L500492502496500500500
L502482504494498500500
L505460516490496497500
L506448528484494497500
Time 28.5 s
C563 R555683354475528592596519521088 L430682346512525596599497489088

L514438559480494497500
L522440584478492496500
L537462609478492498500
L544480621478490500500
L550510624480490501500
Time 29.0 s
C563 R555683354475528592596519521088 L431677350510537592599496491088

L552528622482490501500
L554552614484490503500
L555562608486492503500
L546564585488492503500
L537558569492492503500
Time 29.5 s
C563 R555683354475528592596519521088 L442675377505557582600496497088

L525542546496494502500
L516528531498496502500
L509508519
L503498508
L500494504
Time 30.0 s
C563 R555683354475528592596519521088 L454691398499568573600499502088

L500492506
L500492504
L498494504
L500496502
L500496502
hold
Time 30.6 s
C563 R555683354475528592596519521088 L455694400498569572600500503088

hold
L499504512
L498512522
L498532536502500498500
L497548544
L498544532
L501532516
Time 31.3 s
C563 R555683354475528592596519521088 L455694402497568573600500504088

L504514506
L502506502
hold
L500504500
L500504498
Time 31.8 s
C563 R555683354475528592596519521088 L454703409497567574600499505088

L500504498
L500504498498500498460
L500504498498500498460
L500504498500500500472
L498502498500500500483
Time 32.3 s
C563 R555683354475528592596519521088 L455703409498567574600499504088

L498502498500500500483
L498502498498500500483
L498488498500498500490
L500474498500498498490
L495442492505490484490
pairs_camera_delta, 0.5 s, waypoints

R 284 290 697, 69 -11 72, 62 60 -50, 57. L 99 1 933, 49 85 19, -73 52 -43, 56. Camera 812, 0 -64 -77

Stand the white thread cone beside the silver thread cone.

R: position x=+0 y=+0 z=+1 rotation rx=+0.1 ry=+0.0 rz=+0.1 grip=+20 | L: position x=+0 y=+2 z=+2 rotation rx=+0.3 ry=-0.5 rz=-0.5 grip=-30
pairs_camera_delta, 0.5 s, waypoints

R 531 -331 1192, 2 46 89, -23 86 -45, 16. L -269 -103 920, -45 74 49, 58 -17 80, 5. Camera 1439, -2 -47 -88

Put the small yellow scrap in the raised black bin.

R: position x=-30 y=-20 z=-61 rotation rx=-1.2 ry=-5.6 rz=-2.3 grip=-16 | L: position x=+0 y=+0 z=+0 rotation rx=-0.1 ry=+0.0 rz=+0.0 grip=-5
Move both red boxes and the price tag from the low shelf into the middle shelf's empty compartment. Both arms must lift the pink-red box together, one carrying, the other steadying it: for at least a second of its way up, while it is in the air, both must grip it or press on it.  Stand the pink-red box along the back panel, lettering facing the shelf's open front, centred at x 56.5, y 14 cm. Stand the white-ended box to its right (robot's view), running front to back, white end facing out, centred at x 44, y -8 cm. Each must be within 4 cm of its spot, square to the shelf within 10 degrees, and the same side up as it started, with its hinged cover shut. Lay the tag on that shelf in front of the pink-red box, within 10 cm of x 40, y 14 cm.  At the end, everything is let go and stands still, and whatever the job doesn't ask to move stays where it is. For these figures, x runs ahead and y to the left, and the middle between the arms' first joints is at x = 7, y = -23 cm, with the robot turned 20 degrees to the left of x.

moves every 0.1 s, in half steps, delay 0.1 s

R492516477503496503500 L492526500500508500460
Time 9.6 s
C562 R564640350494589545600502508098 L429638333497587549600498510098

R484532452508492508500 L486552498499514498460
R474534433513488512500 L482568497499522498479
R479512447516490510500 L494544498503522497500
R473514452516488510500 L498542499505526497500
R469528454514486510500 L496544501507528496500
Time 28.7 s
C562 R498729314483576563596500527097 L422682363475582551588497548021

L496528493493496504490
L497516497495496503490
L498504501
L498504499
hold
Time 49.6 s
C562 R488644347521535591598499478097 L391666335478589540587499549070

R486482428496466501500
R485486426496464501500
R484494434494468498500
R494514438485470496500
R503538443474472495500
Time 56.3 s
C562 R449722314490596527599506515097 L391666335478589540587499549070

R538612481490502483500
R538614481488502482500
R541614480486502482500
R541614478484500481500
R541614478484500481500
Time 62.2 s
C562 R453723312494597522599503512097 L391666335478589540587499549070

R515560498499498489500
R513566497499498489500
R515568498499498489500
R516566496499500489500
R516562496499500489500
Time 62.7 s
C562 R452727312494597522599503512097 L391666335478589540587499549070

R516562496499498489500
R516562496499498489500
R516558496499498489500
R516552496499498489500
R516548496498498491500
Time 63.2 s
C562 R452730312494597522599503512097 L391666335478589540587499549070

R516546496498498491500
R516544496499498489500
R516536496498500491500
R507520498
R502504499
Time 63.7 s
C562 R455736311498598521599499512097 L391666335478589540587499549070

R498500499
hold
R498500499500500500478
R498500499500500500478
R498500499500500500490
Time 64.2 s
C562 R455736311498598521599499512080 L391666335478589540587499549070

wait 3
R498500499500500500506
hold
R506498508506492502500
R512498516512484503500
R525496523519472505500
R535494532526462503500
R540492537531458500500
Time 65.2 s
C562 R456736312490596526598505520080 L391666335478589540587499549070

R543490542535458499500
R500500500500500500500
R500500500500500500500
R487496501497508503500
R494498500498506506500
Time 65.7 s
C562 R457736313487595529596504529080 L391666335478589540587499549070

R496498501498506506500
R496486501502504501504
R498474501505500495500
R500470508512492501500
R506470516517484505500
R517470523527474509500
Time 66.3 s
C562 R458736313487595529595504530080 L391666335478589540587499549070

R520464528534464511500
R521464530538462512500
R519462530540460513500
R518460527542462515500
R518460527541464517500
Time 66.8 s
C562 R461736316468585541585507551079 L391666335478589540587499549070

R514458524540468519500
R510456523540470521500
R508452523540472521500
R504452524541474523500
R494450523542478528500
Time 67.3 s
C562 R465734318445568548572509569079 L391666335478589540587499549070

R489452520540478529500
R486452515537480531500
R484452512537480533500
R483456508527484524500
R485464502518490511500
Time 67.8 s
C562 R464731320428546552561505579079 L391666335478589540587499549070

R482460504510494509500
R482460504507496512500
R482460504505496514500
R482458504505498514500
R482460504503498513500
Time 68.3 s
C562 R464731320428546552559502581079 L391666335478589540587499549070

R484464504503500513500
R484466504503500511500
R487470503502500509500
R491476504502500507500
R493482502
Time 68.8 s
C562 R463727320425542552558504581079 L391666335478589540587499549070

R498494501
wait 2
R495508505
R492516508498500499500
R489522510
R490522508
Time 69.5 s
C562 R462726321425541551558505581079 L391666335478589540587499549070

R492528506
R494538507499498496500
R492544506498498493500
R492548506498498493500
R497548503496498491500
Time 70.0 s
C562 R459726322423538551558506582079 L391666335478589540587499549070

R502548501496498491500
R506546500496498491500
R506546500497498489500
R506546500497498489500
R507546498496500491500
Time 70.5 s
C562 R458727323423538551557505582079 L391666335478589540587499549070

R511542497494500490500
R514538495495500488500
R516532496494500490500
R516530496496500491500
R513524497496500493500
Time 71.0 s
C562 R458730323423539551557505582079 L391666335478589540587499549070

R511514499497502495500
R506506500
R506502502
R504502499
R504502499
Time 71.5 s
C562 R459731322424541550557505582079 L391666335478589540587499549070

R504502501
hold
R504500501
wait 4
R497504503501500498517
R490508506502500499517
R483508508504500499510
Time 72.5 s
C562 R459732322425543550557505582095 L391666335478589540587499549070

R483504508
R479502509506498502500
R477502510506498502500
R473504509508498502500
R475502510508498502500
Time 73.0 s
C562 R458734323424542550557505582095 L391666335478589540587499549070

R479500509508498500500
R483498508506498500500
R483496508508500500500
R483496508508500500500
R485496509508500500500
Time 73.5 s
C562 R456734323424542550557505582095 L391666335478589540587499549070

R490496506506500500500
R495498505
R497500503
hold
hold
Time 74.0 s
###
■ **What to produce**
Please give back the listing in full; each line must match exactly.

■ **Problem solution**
L500492502496500500500
L502482504494498500500
L505460516490496497500
L506448528484494497500
Time 28.5 s
C563 R555683354475528592596519521088 L430682346512525596599497489088

L514438559480494497500
L522440584478492496500
L537462609478492498500
L544480621478490500500
L550510624480490501500
Time 29.0 s
C563 R555683354475528592596519521088 L431677350510537592599496491088

L552528622482490501500
L554552614484490503500
L555562608486492503500
L546564585488492503500
L537558569492492503500
Time 29.5 s
C563 R555683354475528592596519521088 L442675377505557582600496497088

L525542546496494502500
L516528531498496502500
L509508519
L503498508
L500494504
Time 30.0 s
C563 R555683354475528592596519521088 L454691398499568573600499502088

L500492506
L500492504
L498494504
L500496502
L500496502
hold
Time 30.6 s
C563 R555683354475528592596519521088 L455694400498569572600500503088

hold
L499504512
L498512522
L498532536502500498500
L497548544
L498544532
L501532516
Time 31.3 s
C563 R555683354475528592596519521088 L455694402497568573600500504088

L504514506
L502506502
hold
L500504500
L500504498
Time 31.8 s
C563 R555683354475528592596519521088 L454703409497567574600499505088

L500504498
L500504498498500498460
L500504498498500498460
L500504498500500500472
L498502498500500500483
Time 32.3 s
C563 R555683354475528592596519521088 L455703409498567574600499504088

L498502498500500500483
L498502498498500500483
L498488498500498500490
L500474498500498498490
L495442492505490484490
pairs_camera_delta, 0.5 s, waypoints

R 284 290 697, 69 -11 72, 62 60 -50, 57. L 99 1 933, 49 85 19, -73 52 -43, 56. Camera 812, 0 -64 -77

Stand the white thread cone beside the silver thread cone.

R: position x=+0 y=+0 z=+1 rotation rx=+0.1 ry=+0.0 rz=+0.1 grip=+20 | L: position x=+0 y=+2 z=+2 rotation rx=+0.3 ry=-0.5 rz=-0.5 grip=-30
pairs_camera_delta, 0.5 s, waypoints

R 531 -331 1192, 2 46 89, -23 86 -45, 16. L -269 -103 920, -45 74 49, 58 -17 80, 5. Camera 1439, -2 -47 -88

Put the small yellow scrap in the raised black bin.

R: position x=-30 y=-20 z=-61 rotation rx=-1.2 ry=-5.6 rz=-2.3 grip=-16 | L: position x=+0 y=+0 z=+0 rotation rx=-0.1 ry=+0.0 rz=+0.0 grip=-5
Move both red boxes and the price tag from the low shelf into the middle shelf's empty compartment. Both arms must lift the pink-red box together, one carrying, the other steadying it: for at least a second of its way up, while it is in the air, both must grip it or press on it.  Stand the pink-red box along the back panel, lettering facing the shelf's open front, centred at x 56.5, y 14 cm. Stand the white-ended box to its right (robot's view), running front to back, white end facing out, centred at x 44, y -8 cm. Each must be within 4 cm of its spot, square to the shelf within 10 degrees, and the same side up as it started, with its hinged cover shut. Lay the tag on that shelf in front of the pink-red box, within 10 cm of x 40, y 14 cm.  At the end, everything is let go and stands still, and whatever the job doesn't ask to move stays where it is. For these figures, x runs ahead and y to the left, and the middle between the arms' first joints is at x = 7, y = -23 cm, with the robot turned 20 degrees to the left of x.

moves every 0.1 s, in half steps, delay 0.1 s

R492516477503496503500 L492526500500508500460
Time 9.6 s
C562 R564640350494589545600502508098 L429638333497587549600498510098

R484532452508492508500 L486552498499514498460
R474534433513488512500 L482568497499522498479
R479512447516490510500 L494544498503522497500
R473514452516488510500 L498542499505526497500
R469528454514486510500 L496544501507528496500
Time 28.7 s
C562 R498729314483576563596500527097 L422682363475582551588497548021

L496528493493496504490
L497516497495496503490
L498504501
L498504499
hold
Time 49.6 s
C562 R488644347521535591598499478097 L391666335478589540587499549070

R486482428496466501500
R485486426496464501500
R484494434494468498500
R494514438485470496500
R503538443474472495500
Time 56.3 s
C562 R449722314490596527599506515097 L391666335478589540587499549070

R538612481490502483500
R538614481488502482500
R541614480486502482500
R541614478484500481500
R541614478484500481500
Time 62.2 s
C562 R453723312494597522599503512097 L391666335478589540587499549070

R515560498499498489500
R513566497499498489500
R515568498499498489500
R516566496499500489500
R516562496499500489500
Time 62.7 s
C562 R452727312494597522599503512097 L391666335478589540587499549070

R516562496499498489500
R516562496499498489500
R516558496499498489500
R516552496499498489500
R516548496498498491500
Time 63.2 s
C562 R452730312494597522599503512097 L391666335478589540587499549070

R516546496498498491500
R516544496499498489500
R516536496498500491500
R507520498
R502504499
Time 63.7 s
C562 R455736311498598521599499512097 L391666335478589540587499549070

R498500499
hold
R498500499500500500478
R498500499500500500478
R498500499500500500490
Time 64.2 s
C562 R455736311498598521599499512080 L391666335478589540587499549070

wait 3
R498500499500500500506
hold
R506498508506492502500
R512498516512484503500
R525496523519472505500
R535494532526462503500
R540492537531458500500
Time 65.2 s
C562 R456736312490596526598505520080 L391666335478589540587499549070

R543490542535458499500
R500500500500500500500
R500500500500500500500
R487496501497508503500
R494498500498506506500
Time 65.7 s
C562 R457736313487595529596504529080 L391666335478589540587499549070

R496498501498506506500
R496486501502504501504
R498474501505500495500
R500470508512492501500
R506470516517484505500
R517470523527474509500
Time 66.3 s
C562 R458736313487595529595504530080 L391666335478589540587499549070

R520464528534464511500
R521464530538462512500
R519462530540460513500
R518460527542462515500
R518460527541464517500
Time 66.8 s
C562 R461736316468585541585507551079 L391666335478589540587499549070

R514458524540468519500
R510456523540470521500
R508452523540472521500
R504452524541474523500
R494450523542478528500
Time 67.3 s
C562 R465734318445568548572509569079 L391666335478589540587499549070

R489452520540478529500
R486452515537480531500
R484452512537480533500
R483456508527484524500
R485464502518490511500
Time 67.8 s
C562 R464731320428546552561505579079 L391666335478589540587499549070

R482460504510494509500
R482460504507496512500
R482460504505496514500
R482458504505498514500
R482460504503498513500
Time 68.3 s
C562 R464731320428546552559502581079 L391666335478589540587499549070

R484464504503500513500
R484466504503500511500
R487470503502500509500
R491476504502500507500
R493482502
Time 68.8 s
C562 R463727320425542552558504581079 L391666335478589540587499549070

R498494501
wait 2
R495508505
R492516508498500499500
R489522510
R490522508
Time 69.5 s
C562 R462726321425541551558505581079 L391666335478589540587499549070

R492528506
R494538507499498496500
R492544506498498493500
R492548506498498493500
R497548503496498491500
Time 70.0 s
C562 R459726322423538551558506582079 L391666335478589540587499549070

R502548501496498491500
R506546500496498491500
R506546500497498489500
R506546500497498489500
R507546498496500491500
Time 70.5 s
C562 R458727323423538551557505582079 L391666335478589540587499549070

R511542497494500490500
R514538495495500488500
R516532496494500490500
R516530496496500491500
R513524497496500493500
Time 71.0 s
C562 R458730323423539551557505582079 L391666335478589540587499549070

R511514499497502495500
R506506500
R506502502
R504502499
R504502499
Time 71.5 s
C562 R459731322424541550557505582079 L391666335478589540587499549070

R504502501
hold
R504500501
wait 4
R497504503501500498517
R490508506502500499517
R483508508504500499510
Time 72.5 s
C562 R459732322425543550557505582095 L391666335478589540587499549070

R483504508
R479502509506498502500
R477502510506498502500
R473504509508498502500
R475502510508498502500
Time 73.0 s
C562 R458734323424542550557505582095 L391666335478589540587499549070

R479500509508498500500
R483498508506498500500
R483496508508500500500
R483496508508500500500
R485496509508500500500
Time 73.5 s
C562 R456734323424542550557505582095 L391666335478589540587499549070

R490496506506500500500
R495498505
R497500503
hold
hold
Time 74.0 s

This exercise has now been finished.